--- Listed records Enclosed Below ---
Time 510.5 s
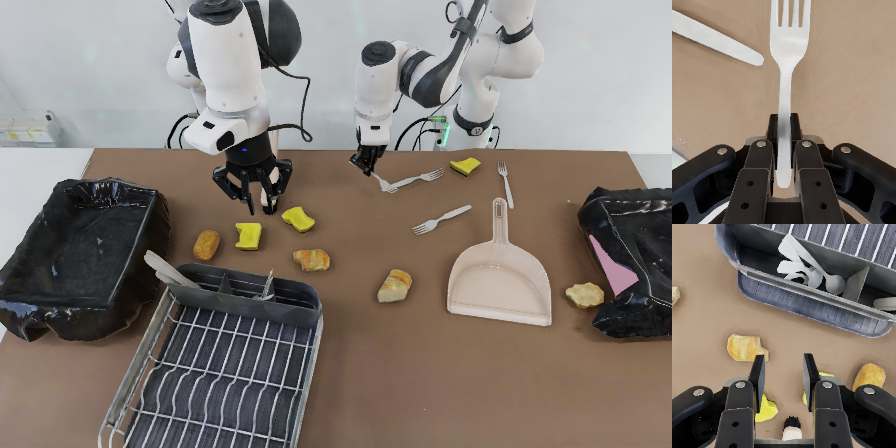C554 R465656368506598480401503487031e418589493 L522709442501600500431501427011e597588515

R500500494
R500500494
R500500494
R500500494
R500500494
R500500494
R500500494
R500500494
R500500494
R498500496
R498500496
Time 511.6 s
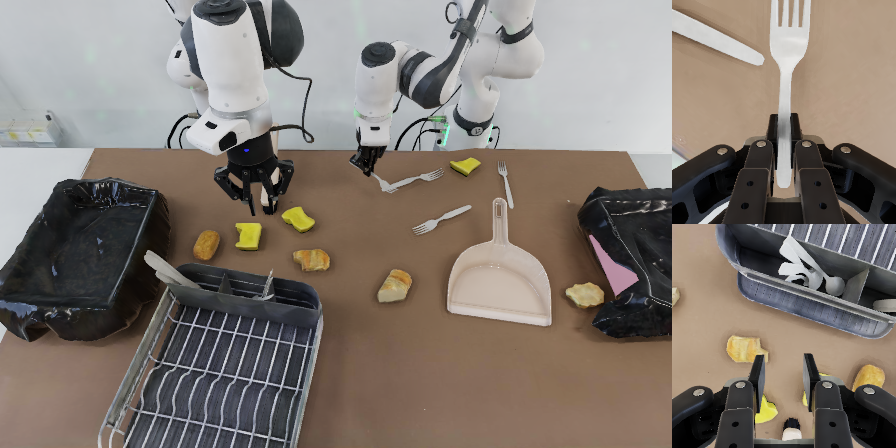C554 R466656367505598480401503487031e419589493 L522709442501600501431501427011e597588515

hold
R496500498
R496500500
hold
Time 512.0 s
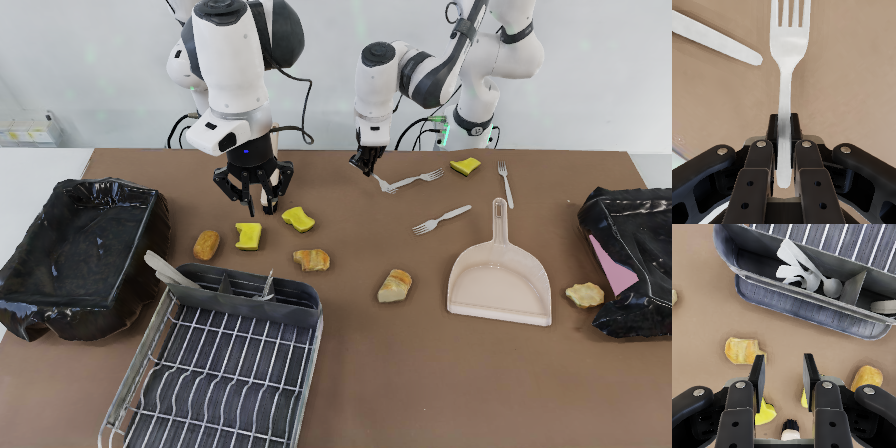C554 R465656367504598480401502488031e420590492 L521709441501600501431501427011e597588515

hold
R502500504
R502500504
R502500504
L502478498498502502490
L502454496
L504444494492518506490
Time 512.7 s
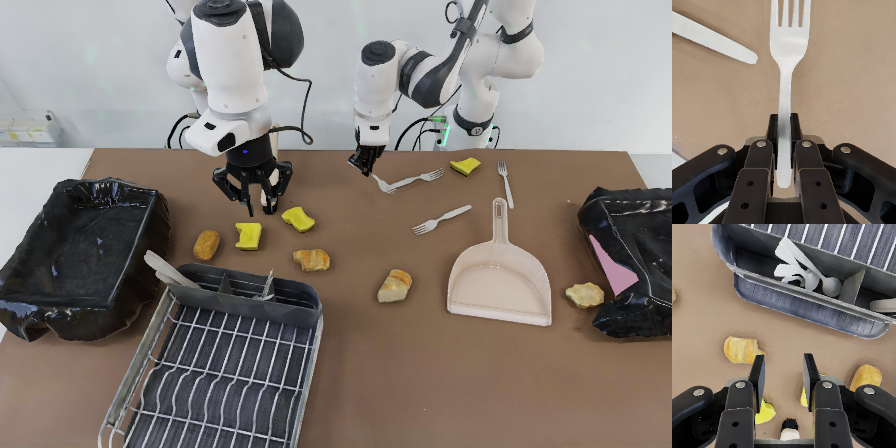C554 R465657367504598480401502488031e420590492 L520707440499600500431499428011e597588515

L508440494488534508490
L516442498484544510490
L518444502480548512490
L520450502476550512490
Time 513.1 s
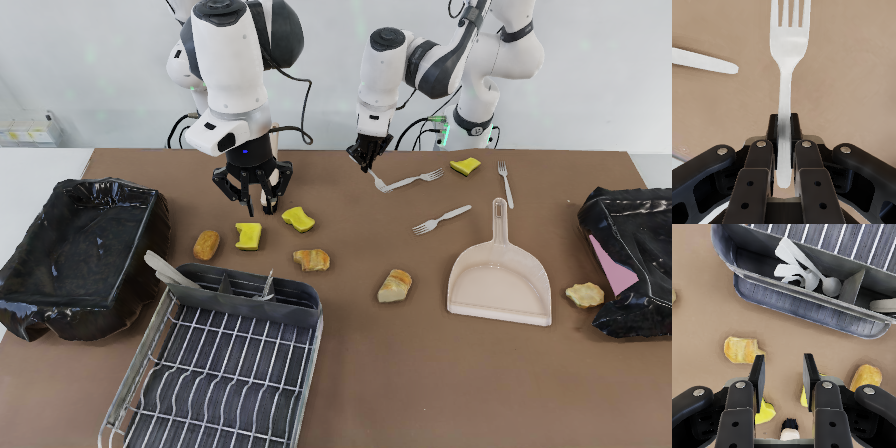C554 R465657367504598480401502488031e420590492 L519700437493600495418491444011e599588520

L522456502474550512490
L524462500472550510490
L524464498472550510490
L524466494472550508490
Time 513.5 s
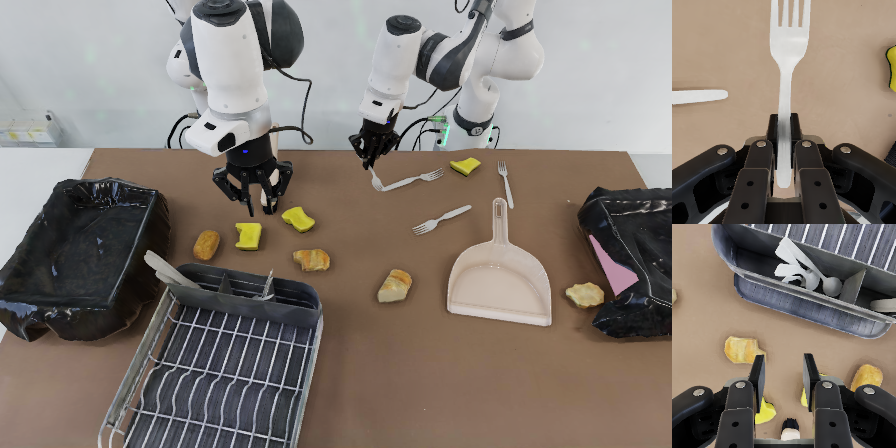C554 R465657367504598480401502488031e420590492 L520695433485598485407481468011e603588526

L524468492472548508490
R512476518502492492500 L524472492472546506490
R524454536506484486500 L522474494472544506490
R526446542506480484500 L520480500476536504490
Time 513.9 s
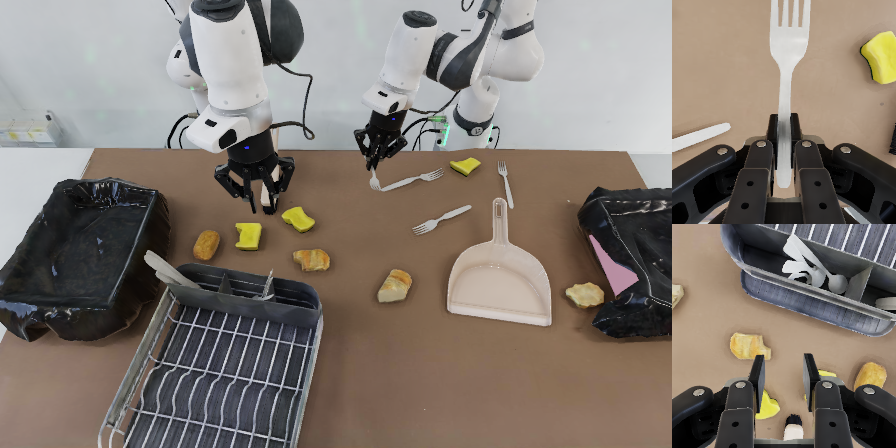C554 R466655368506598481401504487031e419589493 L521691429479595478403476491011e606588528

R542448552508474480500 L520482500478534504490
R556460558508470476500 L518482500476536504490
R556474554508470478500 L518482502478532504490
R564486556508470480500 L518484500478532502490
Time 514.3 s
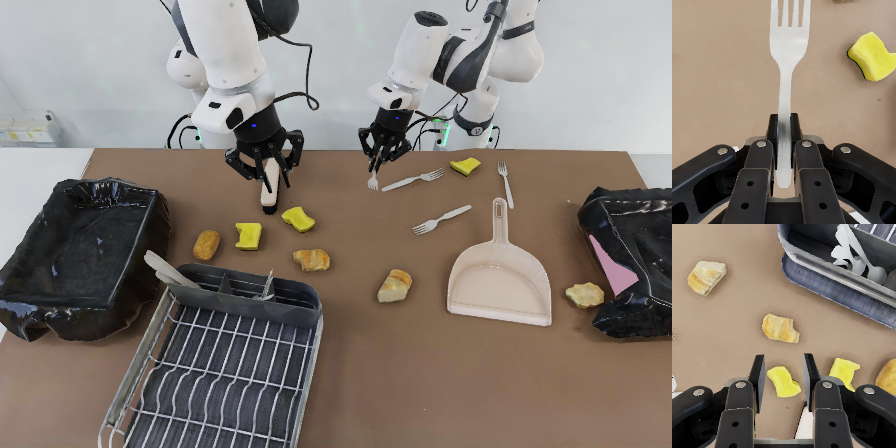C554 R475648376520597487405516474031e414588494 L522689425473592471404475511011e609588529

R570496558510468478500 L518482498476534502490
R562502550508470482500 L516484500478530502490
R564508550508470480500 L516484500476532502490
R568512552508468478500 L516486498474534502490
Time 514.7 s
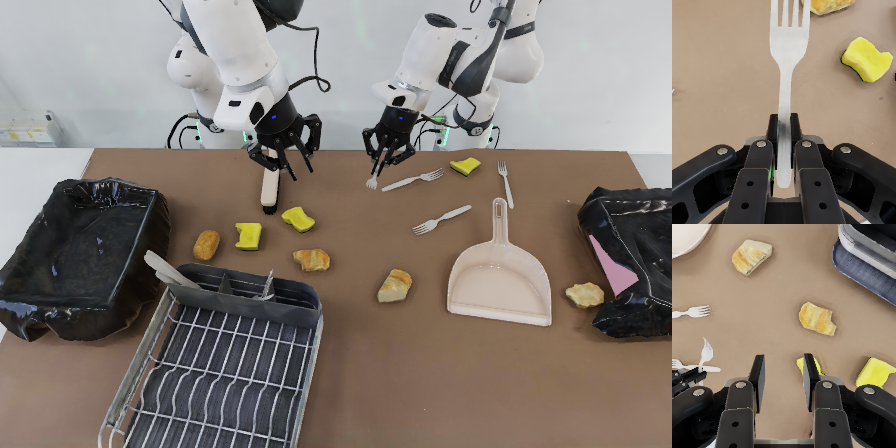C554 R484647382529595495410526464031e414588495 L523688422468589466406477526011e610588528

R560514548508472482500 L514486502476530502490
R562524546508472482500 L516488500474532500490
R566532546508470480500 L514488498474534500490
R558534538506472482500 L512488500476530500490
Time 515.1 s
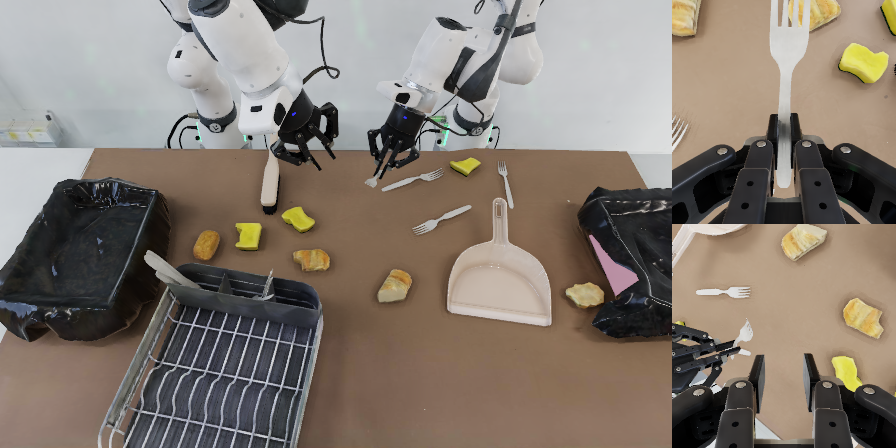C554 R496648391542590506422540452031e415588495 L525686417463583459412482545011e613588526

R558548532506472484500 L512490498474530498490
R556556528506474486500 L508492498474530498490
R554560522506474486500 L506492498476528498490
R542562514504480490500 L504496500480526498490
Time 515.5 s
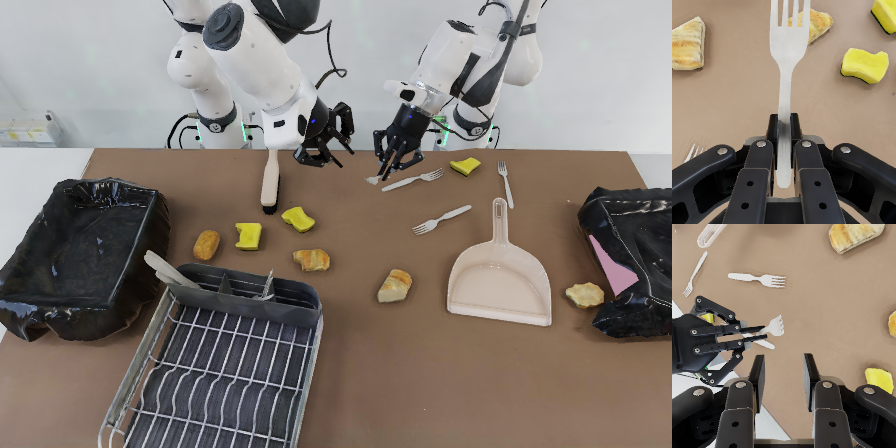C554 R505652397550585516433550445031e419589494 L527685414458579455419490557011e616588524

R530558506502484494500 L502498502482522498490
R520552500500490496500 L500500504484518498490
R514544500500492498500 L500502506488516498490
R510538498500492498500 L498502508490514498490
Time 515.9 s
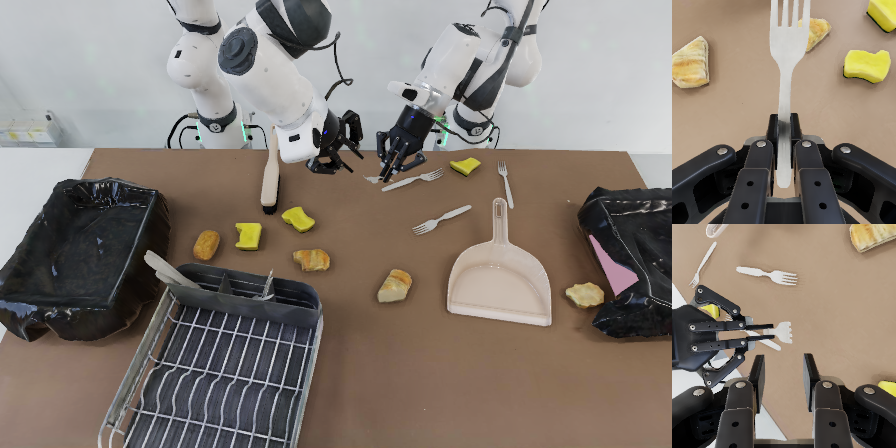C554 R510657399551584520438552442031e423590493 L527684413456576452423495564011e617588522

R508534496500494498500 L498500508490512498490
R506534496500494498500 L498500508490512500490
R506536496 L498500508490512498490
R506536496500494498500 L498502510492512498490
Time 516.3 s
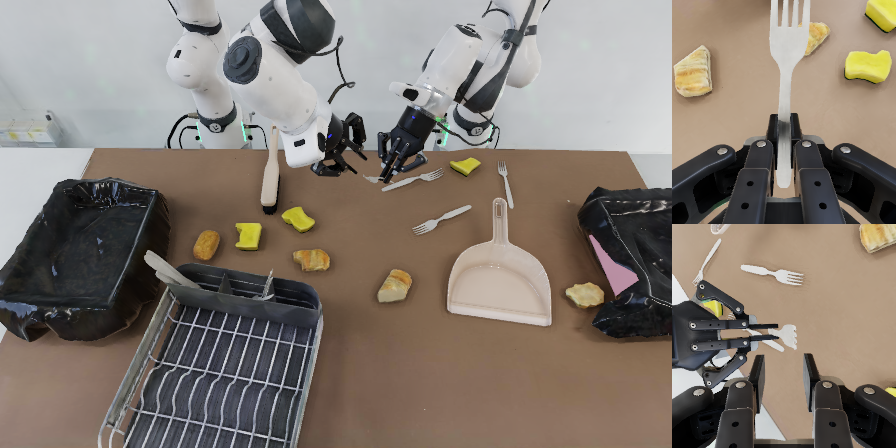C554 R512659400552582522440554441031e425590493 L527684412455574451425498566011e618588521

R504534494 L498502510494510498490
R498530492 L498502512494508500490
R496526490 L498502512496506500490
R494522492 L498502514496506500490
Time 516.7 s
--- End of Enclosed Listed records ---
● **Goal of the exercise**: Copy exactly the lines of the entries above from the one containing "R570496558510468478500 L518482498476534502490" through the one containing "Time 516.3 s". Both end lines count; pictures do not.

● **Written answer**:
R570496558510468478500 L518482498476534502490
R562502550508470482500 L516484500478530502490
R564508550508470480500 L516484500476532502490
R568512552508468478500 L516486498474534502490
Time 514.7 s
C554 R484647382529595495410526464031e414588495 L523688422468589466406477526011e610588528

R560514548508472482500 L514486502476530502490
R562524546508472482500 L516488500474532500490
R566532546508470480500 L514488498474534500490
R558534538506472482500 L512488500476530500490
Time 515.1 s
C554 R496648391542590506422540452031e415588495 L525686417463583459412482545011e613588526

R558548532506472484500 L512490498474530498490
R556556528506474486500 L508492498474530498490
R554560522506474486500 L506492498476528498490
R542562514504480490500 L504496500480526498490
Time 515.5 s
C554 R505652397550585516433550445031e419589494 L527685414458579455419490557011e616588524

R530558506502484494500 L502498502482522498490
R520552500500490496500 L500500504484518498490
R514544500500492498500 L500502506488516498490
R510538498500492498500 L498502508490514498490
Time 515.9 s
C554 R510657399551584520438552442031e423590493 L527684413456576452423495564011e617588522

R508534496500494498500 L498500508490512498490
R506534496500494498500 L498500508490512500490
R506536496 L498500508490512498490
R506536496500494498500 L498502510492512498490
Time 516.3 s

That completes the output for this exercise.